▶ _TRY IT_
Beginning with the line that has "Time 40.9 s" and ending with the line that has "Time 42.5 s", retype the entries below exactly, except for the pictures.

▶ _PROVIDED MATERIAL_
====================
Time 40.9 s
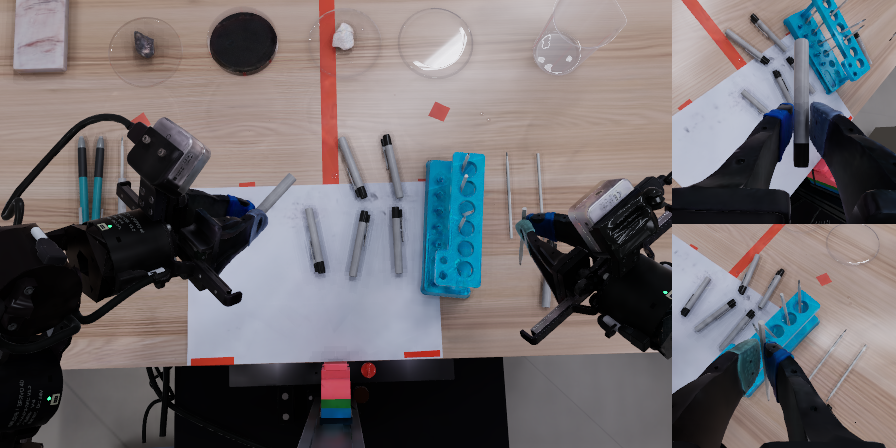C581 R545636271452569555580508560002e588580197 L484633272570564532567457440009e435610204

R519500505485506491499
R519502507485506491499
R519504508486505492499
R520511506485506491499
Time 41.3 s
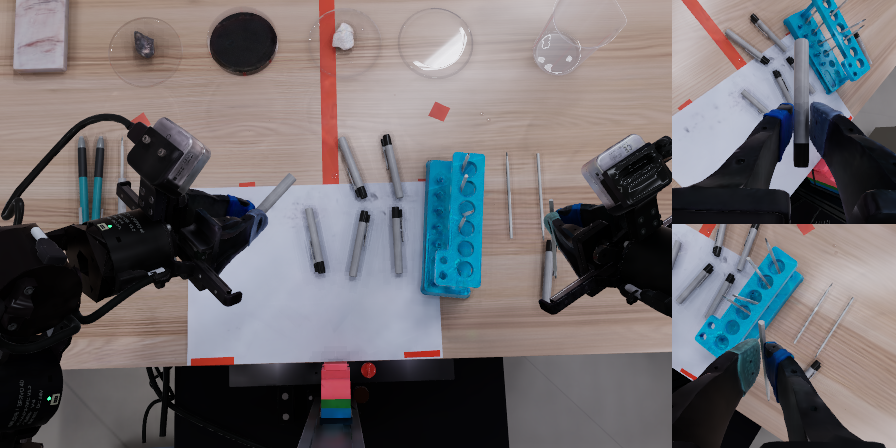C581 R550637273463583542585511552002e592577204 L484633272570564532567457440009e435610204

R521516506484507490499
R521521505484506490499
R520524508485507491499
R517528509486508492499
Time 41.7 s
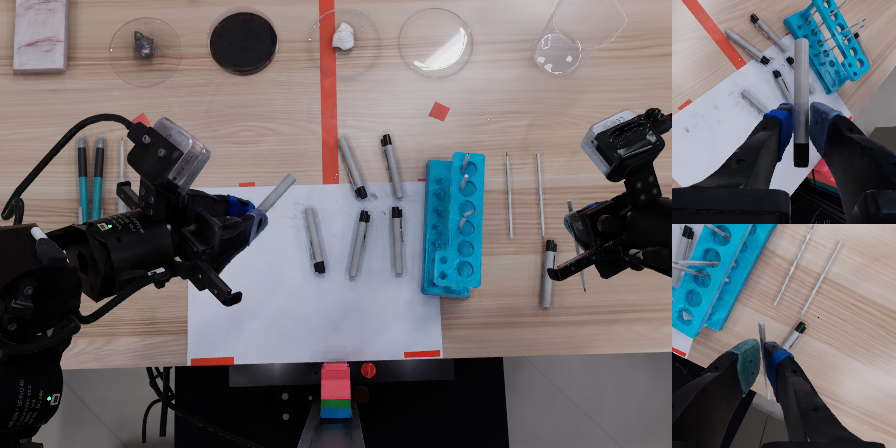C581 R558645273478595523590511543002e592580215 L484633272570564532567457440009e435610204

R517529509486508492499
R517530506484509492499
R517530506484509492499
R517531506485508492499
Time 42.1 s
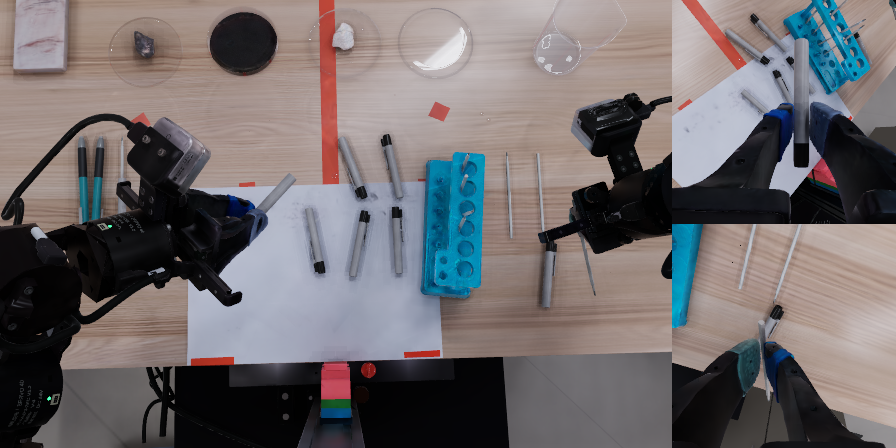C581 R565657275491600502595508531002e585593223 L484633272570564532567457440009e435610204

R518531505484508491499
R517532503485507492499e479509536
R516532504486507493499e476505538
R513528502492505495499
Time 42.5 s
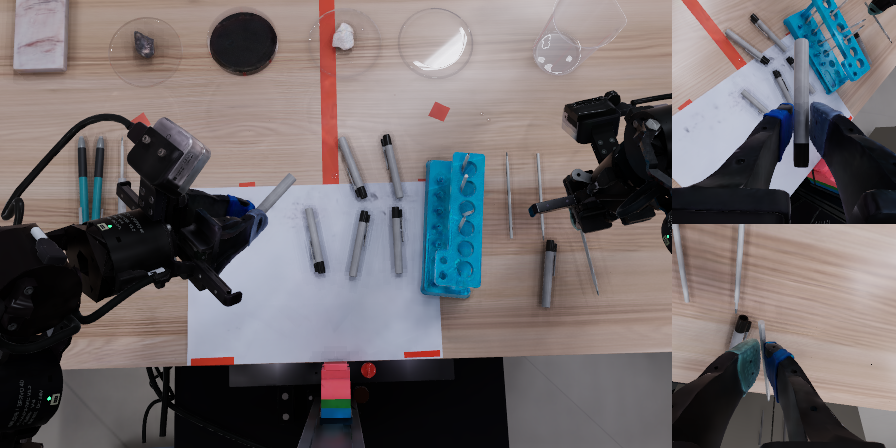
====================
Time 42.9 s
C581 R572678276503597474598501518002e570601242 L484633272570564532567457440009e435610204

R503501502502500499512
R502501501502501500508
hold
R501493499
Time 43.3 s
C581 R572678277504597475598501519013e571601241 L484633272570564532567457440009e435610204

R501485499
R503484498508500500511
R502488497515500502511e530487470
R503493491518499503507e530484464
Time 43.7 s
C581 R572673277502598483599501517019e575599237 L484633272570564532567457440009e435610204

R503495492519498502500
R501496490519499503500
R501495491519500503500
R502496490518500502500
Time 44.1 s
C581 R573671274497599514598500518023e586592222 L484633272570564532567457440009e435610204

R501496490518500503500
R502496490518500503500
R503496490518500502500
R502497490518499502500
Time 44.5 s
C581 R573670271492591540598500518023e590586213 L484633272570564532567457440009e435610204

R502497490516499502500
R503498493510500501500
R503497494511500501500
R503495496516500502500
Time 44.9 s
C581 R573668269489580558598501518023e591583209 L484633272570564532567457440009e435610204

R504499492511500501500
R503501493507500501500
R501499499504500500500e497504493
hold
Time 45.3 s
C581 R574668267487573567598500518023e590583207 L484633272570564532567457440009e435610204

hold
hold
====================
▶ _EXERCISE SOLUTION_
Time 40.9 s
C581 R545636271452569555580508560002e588580197 L484633272570564532567457440009e435610204

R519500505485506491499
R519502507485506491499
R519504508486505492499
R520511506485506491499
Time 41.3 s
C581 R550637273463583542585511552002e592577204 L484633272570564532567457440009e435610204

R521516506484507490499
R521521505484506490499
R520524508485507491499
R517528509486508492499
Time 41.7 s
C581 R558645273478595523590511543002e592580215 L484633272570564532567457440009e435610204

R517529509486508492499
R517530506484509492499
R517530506484509492499
R517531506485508492499
Time 42.1 s
C581 R565657275491600502595508531002e585593223 L484633272570564532567457440009e435610204

R518531505484508491499
R517532503485507492499e479509536
R516532504486507493499e476505538
R513528502492505495499
Time 42.5 s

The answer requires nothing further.